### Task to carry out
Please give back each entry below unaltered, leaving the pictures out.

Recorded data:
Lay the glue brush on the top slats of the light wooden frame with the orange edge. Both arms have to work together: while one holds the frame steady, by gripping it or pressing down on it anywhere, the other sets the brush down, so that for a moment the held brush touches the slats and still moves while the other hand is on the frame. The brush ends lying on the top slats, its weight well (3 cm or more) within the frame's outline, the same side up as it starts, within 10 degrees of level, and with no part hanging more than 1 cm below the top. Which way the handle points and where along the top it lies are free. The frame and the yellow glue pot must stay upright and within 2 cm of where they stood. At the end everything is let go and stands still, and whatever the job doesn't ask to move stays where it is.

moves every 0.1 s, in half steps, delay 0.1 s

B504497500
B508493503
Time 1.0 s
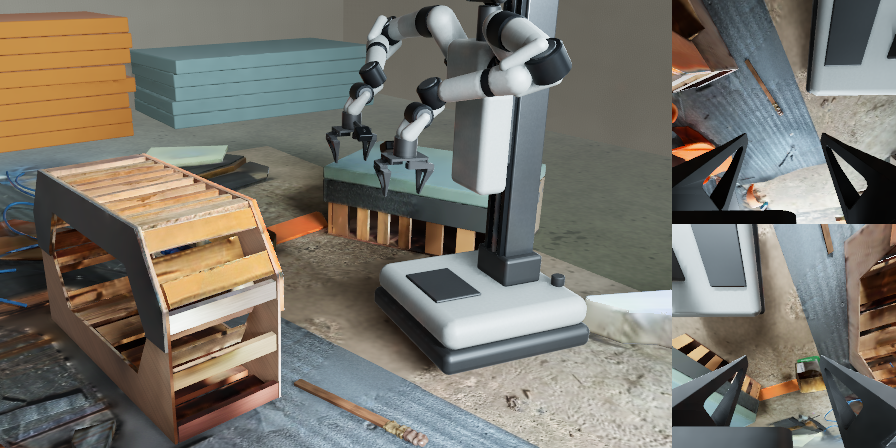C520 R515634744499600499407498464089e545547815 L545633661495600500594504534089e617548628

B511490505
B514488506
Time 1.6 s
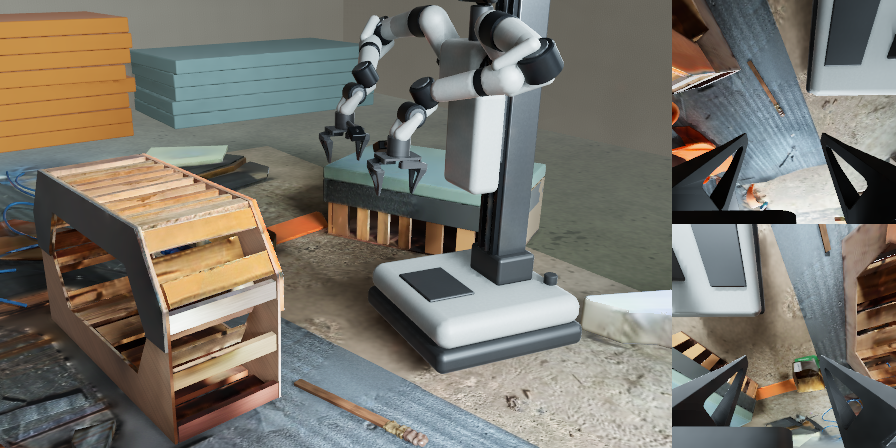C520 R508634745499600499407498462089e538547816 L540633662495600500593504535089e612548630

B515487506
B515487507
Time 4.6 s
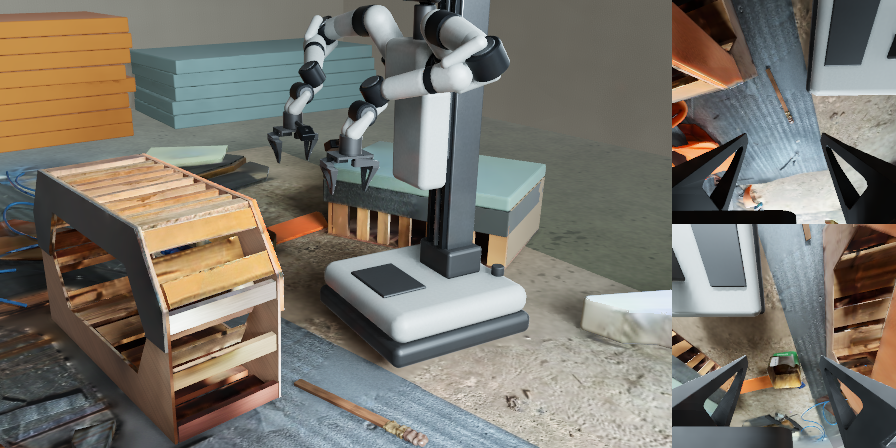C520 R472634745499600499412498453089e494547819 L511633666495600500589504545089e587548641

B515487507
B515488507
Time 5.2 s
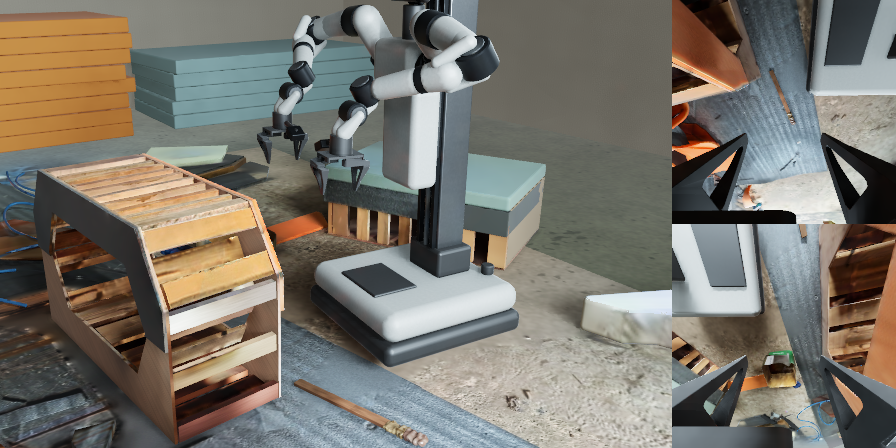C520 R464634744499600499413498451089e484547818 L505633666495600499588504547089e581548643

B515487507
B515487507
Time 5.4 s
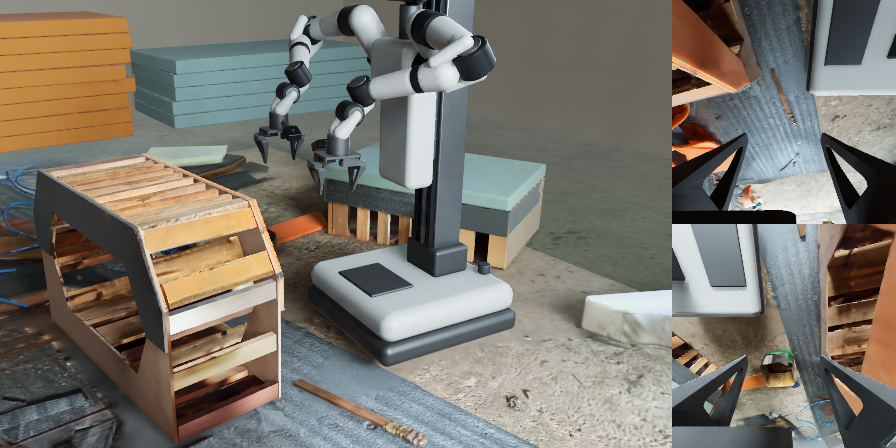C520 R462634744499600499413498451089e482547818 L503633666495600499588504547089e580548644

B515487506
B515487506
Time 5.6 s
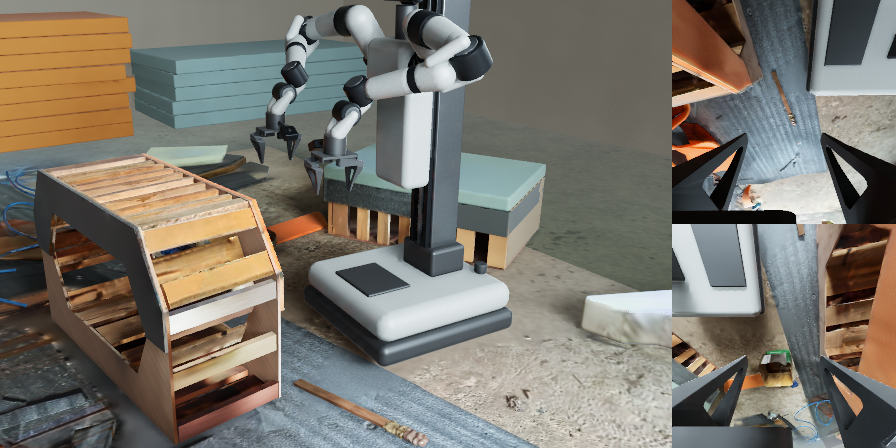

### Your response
Lay the glue brush on the top slats of the light wooden frame with the orange edge. Both arms have to work together: while one holds the frame steady, by gripping it or pressing down on it anywhere, the other sets the brush down, so that for a moment the held brush touches the slats and still moves while the other hand is on the frame. The brush ends lying on the top slats, its weight well (3 cm or more) within the frame's outline, the same side up as it starts, within 10 degrees of level, and with no part hanging more than 1 cm below the top. Which way the handle points and where along the top it lies are free. The frame and the yellow glue pot must stay upright and within 2 cm of where they stood. At the end everything is let go and stands still, and whatever the job doesn't ask to move stays where it is.

moves every 0.1 s, in half steps, delay 0.1 s

B504497500
B508493503
Time 1.0 s
C520 R515634744499600499407498464089e545547815 L545633661495600500594504534089e617548628

B511490505
B514488506
Time 1.6 s
C520 R508634745499600499407498462089e538547816 L540633662495600500593504535089e612548630

B515487506
B515487507
Time 4.6 s
C520 R472634745499600499412498453089e494547819 L511633666495600500589504545089e587548641

B515487507
B515488507
Time 5.2 s
C520 R464634744499600499413498451089e484547818 L505633666495600499588504547089e581548643

B515487507
B515487507
Time 5.4 s
C520 R462634744499600499413498451089e482547818 L503633666495600499588504547089e580548644

B515487506
B515487506
Time 5.6 s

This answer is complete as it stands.